There are plenty of transcription tools where you upload an audio file and then have a textual interface into which you can type. They provide a few additional features which help with the transcription, especially if you have a foot pedal; similar to the way a stenographer might work. I didn’t see much advantage for an index-finger typist like me. I did try one piece of freeware which had the standard features, but it barely improved my speed.
What I really wanted was a way where the spoken audio could be added directly to a document using a speech to text converter, without me having to perform the intermediate narration. Then at the weekend I came across Speech Logger, an online application which does precisely that.

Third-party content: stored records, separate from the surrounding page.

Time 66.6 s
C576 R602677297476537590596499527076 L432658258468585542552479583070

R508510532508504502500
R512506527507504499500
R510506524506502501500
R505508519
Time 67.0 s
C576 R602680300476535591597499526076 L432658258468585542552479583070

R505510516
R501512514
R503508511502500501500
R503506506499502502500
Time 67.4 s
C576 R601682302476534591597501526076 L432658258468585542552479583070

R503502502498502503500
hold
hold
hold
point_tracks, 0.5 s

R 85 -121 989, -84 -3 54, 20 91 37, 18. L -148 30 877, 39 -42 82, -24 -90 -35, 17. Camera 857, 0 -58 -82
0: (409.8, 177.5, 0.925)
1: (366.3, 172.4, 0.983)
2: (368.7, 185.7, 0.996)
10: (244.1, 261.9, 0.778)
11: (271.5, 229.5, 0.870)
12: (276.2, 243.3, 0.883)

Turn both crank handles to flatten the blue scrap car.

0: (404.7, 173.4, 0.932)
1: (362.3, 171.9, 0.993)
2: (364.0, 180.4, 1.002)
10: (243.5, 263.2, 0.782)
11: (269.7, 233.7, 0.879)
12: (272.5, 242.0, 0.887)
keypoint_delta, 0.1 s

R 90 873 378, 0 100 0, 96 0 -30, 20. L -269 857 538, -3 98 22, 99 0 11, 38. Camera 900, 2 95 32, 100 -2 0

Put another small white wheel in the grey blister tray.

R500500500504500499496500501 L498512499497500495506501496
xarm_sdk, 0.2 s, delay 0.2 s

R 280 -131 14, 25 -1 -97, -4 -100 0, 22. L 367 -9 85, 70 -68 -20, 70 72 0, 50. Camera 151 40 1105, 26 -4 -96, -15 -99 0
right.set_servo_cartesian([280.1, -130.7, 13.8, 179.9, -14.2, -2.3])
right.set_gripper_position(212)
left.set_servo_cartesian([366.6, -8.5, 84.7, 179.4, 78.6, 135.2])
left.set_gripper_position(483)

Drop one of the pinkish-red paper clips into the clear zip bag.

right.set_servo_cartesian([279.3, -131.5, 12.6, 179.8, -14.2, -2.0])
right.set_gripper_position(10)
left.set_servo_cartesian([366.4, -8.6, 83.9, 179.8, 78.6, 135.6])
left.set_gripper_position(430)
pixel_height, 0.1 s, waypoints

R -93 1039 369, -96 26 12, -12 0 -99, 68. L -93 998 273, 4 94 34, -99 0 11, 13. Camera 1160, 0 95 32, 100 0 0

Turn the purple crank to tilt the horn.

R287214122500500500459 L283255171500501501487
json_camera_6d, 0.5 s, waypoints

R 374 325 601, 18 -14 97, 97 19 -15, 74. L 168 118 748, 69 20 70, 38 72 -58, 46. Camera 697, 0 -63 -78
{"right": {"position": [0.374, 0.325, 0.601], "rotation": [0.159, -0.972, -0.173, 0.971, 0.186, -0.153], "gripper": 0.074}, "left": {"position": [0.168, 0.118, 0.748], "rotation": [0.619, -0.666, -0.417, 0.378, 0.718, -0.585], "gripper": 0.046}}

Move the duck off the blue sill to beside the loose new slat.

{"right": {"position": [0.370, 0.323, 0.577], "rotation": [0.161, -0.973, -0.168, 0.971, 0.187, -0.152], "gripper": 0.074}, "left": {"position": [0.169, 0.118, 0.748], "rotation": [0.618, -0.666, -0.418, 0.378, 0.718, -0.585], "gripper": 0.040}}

Having recently installed and (partially) mastered Voicemeter for recording my Skype/Hangout interviews, it looked like it would also provide the means to squirt audio directly into Speech Logger. Woohoo! Err, no! I have confess that the results weren’t exactly spectacular; it wasn’t just that the text would need a few words amending and some punctuation adding, it needed almost a complete rewrite. However, I can’t lay the blame entirely at the feet of Speech Logger; it was a tough ask, given the quality of the audio and the speed at which some of the dialogue took place. It could neither keep up, nor cope with the low quality audio. I wondered whether the Speech Recognition add-on for Google Docs might fare better. Well, marginally it transpired; it kept up slightly better, but still struggled with accuracy. The problem as I see it is that people in conversation aren’t speaking with a speech-to-text engine in mind; they’re speaking for another person. As a consequence they include pauses, inflections, colloquialisms, discourse markers and word fillers, which really give the software a hard time. Speech Recognition was good enough to pick up the ‘um’s once I’d slowed down the playback speed to 80% using Audacity, but still struggled with accuracy:
… finish my degree and then thought I should you want to go into teaching and then started to see lots of teachers coming on to Twitter and um and then started to change my public projects to start the top 10 all the celebrities and started to follow teaching dad um and then that’s why…
From previous experience of speaking written text into a Google doc quite successfully (even with a Yorkshire accent!), it seems that there’s a grammar or context checker of some kind automatically correcting some of the words the software failed to pick up correctly. An impressive feat, but unfortunately, conversational dialogue proved to be a bridge too far. As you can see in the example, you can just about get a sense of what was being said, but it would take just too much replaying the audio and unpicking the text. For the moment, I’ll stick with the headphones and stiff neck. Unless you know better …